Imagery and Similes
Much of the imagery of the play is created through similes. A simile is a comparison between two unlike things that brings out a resemblance between them. Similes can often be recognized by the introductory words, “as” or “like.” In Shakespeare’s early plays, he makes much use of extended similes that often take precedence over the dramatic action. The action will stop while a character gives poetic expression to his or her thoughts in long drawn-out similes. This is noticeable in Titus Andronicus as well as plays such as the Henry VI trilogy.
Act 2, scene 1, for example, begins with an extended simile in which Aaron compare the rise of Tamora’s fortunes to the rise of the sun and its passage across the sky:
Now climbethTamora Olympus’ top,
Safe out of fortune’s shot; and sits aloft,
Secure of thunder's crack or lightning flash;
Advanced above pale envy's threat’ning reach.

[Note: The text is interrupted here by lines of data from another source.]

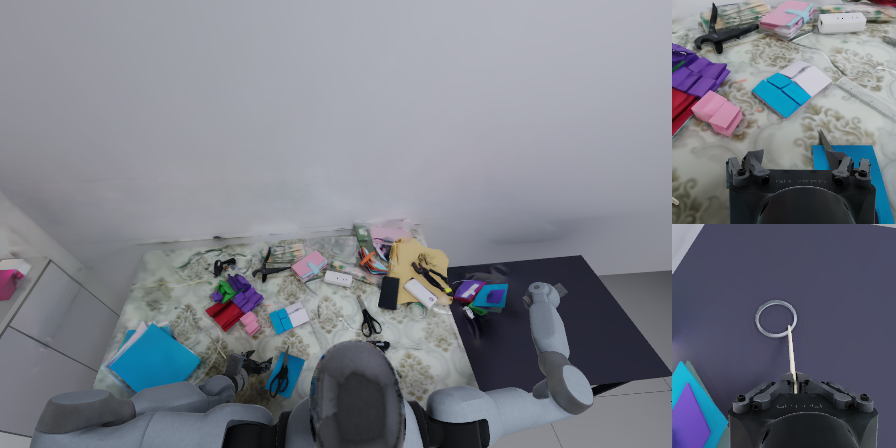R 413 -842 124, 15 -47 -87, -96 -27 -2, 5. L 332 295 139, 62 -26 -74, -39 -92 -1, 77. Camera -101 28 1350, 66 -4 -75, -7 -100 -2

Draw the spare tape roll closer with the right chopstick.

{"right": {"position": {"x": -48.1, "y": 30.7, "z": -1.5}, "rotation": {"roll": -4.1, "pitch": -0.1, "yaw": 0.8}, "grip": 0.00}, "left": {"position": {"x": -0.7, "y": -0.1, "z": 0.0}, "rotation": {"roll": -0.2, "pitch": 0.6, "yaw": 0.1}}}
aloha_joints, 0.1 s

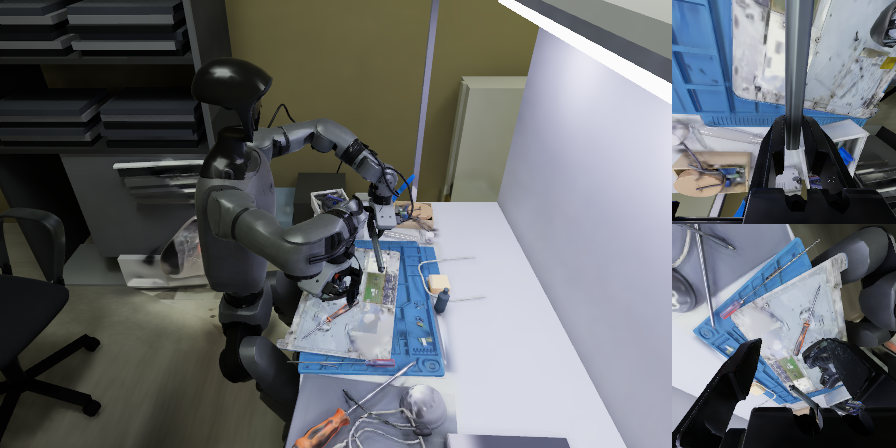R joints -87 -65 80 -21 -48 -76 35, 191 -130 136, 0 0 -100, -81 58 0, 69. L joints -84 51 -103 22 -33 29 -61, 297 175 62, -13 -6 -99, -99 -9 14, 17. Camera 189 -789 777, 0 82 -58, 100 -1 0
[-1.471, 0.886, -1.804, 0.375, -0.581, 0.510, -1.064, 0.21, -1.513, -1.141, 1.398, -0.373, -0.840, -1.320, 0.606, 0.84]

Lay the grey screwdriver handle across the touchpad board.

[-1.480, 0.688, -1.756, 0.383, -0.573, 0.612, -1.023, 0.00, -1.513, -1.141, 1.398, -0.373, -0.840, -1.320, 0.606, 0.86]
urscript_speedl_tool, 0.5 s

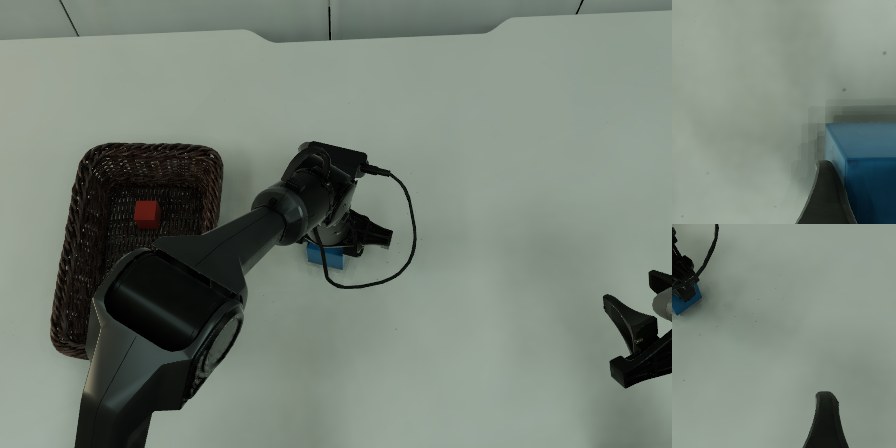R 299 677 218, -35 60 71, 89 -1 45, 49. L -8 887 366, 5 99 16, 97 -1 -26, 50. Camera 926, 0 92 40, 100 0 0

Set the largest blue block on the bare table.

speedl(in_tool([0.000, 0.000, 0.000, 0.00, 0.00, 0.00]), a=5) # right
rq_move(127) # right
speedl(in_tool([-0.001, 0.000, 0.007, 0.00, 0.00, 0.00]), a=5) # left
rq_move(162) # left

As when the golden sun salutes the morn,
And, having gilt the ocean with his beams,
Gallops the zodiac in his glistering coach,
And overlooks the highest-peering hills.
As this example shows, much of the imagery is drawn from the natural world (although the above example also contains a classical allusion, to the gods that sit on Mount Olympus in Greek mythology).
Another example of a simile drawn from nature occurs when Marcus Andronicus discovers the mutilated Lavinia:
Alas, a crimson river of warm blood,
Like to a bubbling fountain stirr'd with wind,
Doth rise and fall between thy rosed lips,
Coming and going with thy honey breath.
Act 2, scene 4, lines 22-25
A little later, Marcus uses another simile drawn from nature to describe Lavinia’s tongue and her voice:
O, that delightful engine of her thoughts
Thatblabb'd them with such pleasing eloquence,
Is torn from forth that pretty hollow cage,
Where, like a sweet melodious bird, it sung
Sweet varied notes, enchanting every ear!

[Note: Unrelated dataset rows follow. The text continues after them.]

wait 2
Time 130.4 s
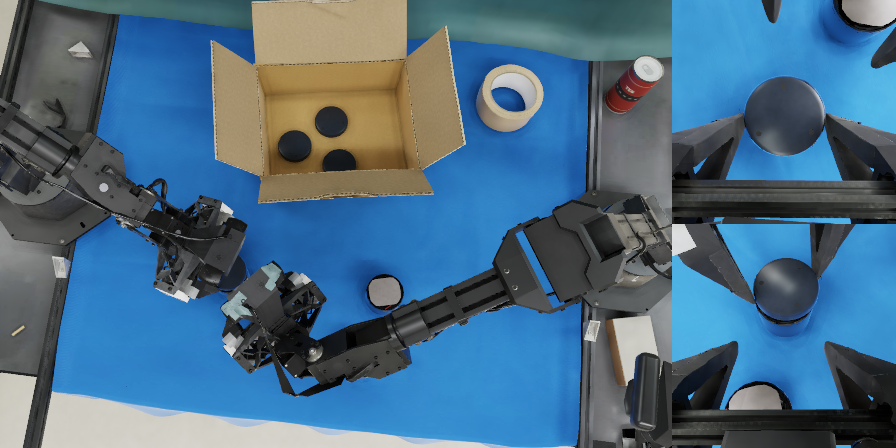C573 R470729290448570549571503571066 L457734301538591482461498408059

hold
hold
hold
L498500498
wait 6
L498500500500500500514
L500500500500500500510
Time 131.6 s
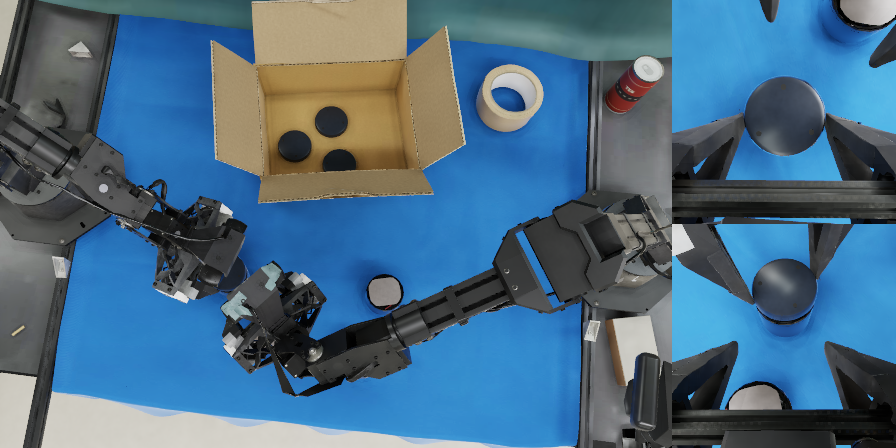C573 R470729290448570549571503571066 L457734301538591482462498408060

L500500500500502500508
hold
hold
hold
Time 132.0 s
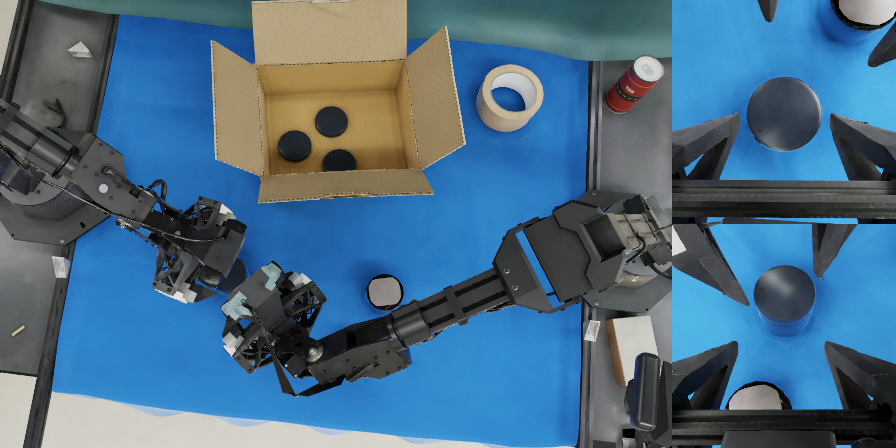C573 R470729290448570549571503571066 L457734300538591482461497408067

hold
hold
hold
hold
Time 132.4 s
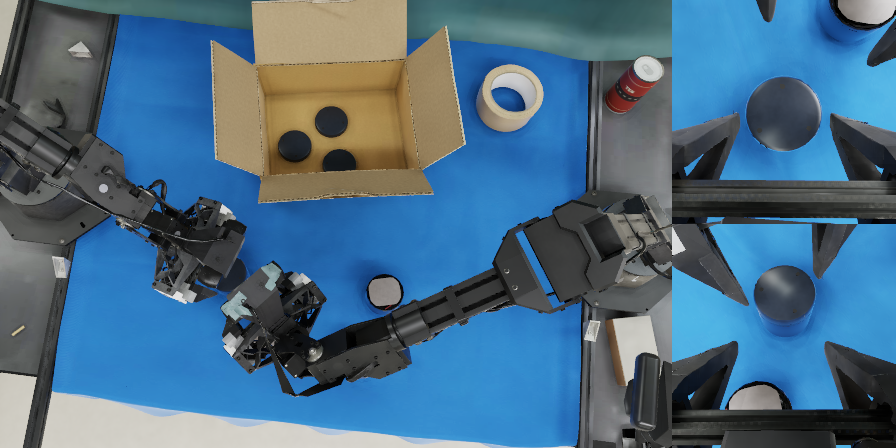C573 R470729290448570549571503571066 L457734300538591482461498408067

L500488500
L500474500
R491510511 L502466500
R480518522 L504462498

Act 3, scene 2, lines 82-86
Just a few lines later, Titus uses an extended simile to describe the precarious situation he is in as a man stricken with grief:
For now I stand as one upon a rock
Environed with a wilderness of sea,
Who marks the waxing tide grow wave by wave,
Expecting ever when some envious surge
Will in his brinish bowels swallow him.
Act 3, scene 2, lines 93-98
Sometimes these images drawn from nature are presented not as similes but as metaphors, in which something is directly identified (rather than compared) with something else that on the surface appears very dissimilar. Thus Titus expresses his grief through a metaphoric identification between himself and the sea that includes also a similar identification between Lavinia and the welkin (sky):
I am the sea; hark, how her sighs do blow!

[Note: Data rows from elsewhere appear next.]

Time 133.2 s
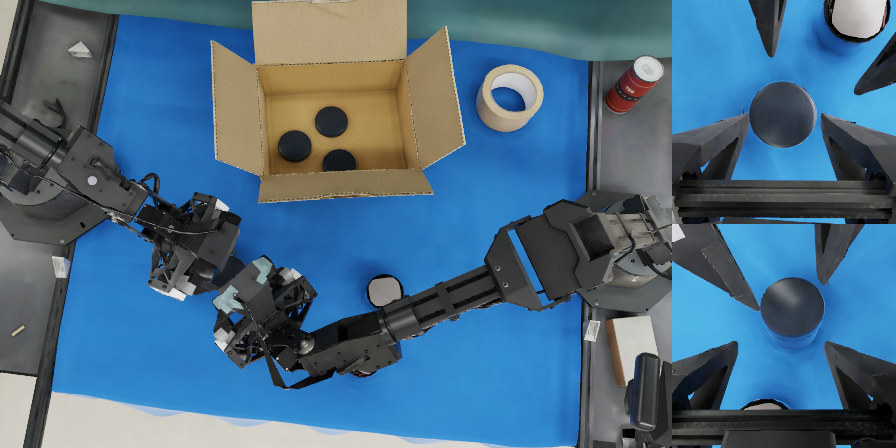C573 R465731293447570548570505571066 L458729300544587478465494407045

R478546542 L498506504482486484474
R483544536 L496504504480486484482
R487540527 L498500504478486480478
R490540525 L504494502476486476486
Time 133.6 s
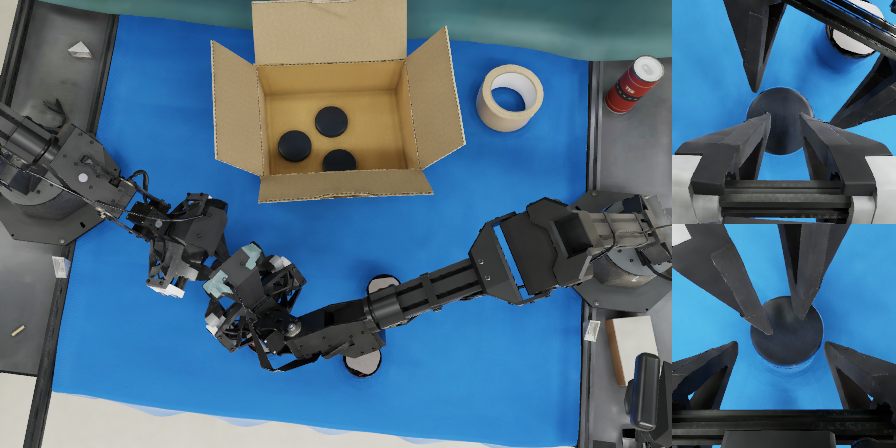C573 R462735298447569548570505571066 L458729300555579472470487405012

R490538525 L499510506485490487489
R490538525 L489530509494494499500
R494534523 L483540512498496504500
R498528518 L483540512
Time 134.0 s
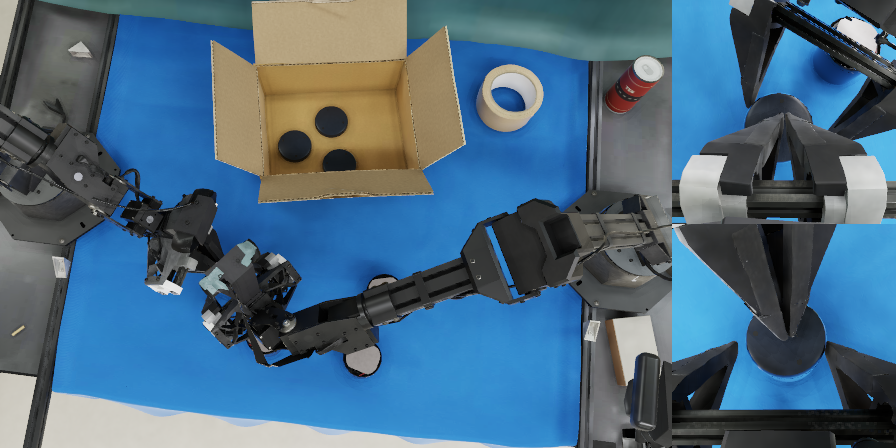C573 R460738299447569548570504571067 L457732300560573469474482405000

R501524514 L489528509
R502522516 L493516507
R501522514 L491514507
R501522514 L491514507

She is the weeping welkin, I the earth:
Then must my sea be moved with her sighs;
Then must my earth with her continual tears
Become a deluge, overflow'd and drown'd;
For why my bowels cannot hide her woes,
But like a drunkard must I vomit them.
Act 3, scene 1, lines 225-31.
The similes in the play are not limited to examples drawn from the natural world. In the following simile, Martius speaks from the pit that contains the corpse of Bassianus, and uses a simile to compare the light that emanates from Bassianus’s ring to a taper lit at a tomb:
Upon his bloody finger he doth wear
A precious ring, that lightens all the hole,
Which, like a taper in some monument,
Doth shine upon the dead man's earthy cheeks,
And shows the ragged entrails of the pit.